Made on a budget of “about £4.60”, their Blap, Red Flag, is a pilot of short, surreal, unrelated sketches starring Smith-Bynoe as a vast array of wacky characters.
He notes the resurgence of sketch, namechecking BBC Three’s Lazy Susan and the upcoming Ellie and Natasia, but whereas those “can have elements of social commentary or touch on subject matter that is quite Zeitgeisty […], the aim of mine was not to touch on any of that, and just to be complete random silliness.”
Not that he thinks silliness is at all lacking in recent TV: “Ghosts is very silly. And Stath is the silliest show that exists.”
However, having been typecast somewhat, he has generally found himself playing comic foils for the zanier characters around him. Dean in Stath is downbeat and disillusioned with his inane colleagues at the letting agency, and Mike in Ghosts plays patient husband to Alison’s far too accommodating spiritual medium. The latter is all the more impressive given that, unlike his wife, Mike cannot see dead people, which means Smith-Bynoe has to literally ignore the nine cartoonish ‘phantoms’ running riot around him.
Does he find the pigeonholing frustrating? “I guess you could say frustrated, yeah. I think that’s why I started writing to be honest.
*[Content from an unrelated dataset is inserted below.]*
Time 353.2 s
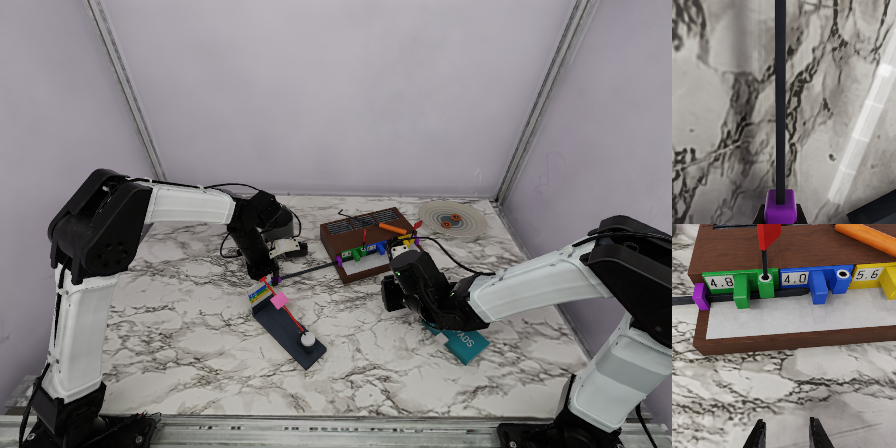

I wanted to show my range.” Especially, he admits, once Ghosts came out. “It started to be less like ‘Kiell’ and more like ‘the guy from Ghosts’, and as much as I love the show and love the character, it’s not what I want to be known as forever.”
What better vehicle to show range than a sketch show, then. In Red Flag he plays all of conga enthusiasts, overeager magicians and panicky thespians, some conjured by him and Ewumi, others by writers they admired.
It was actually Demetriou who wrote one of the most outlandish parts: Harris in the sketch Always Get ‘Em Talking, who launches into an extremely loud and long-winded apology for not staying in touch with a friend, only for us to find out that they have never even met. All the while his actual friend is sat opposite, but Harris just wanted to “get ‘em talking.”
One thing's for sure: Kiell Smith-Bynoe’s got us talking.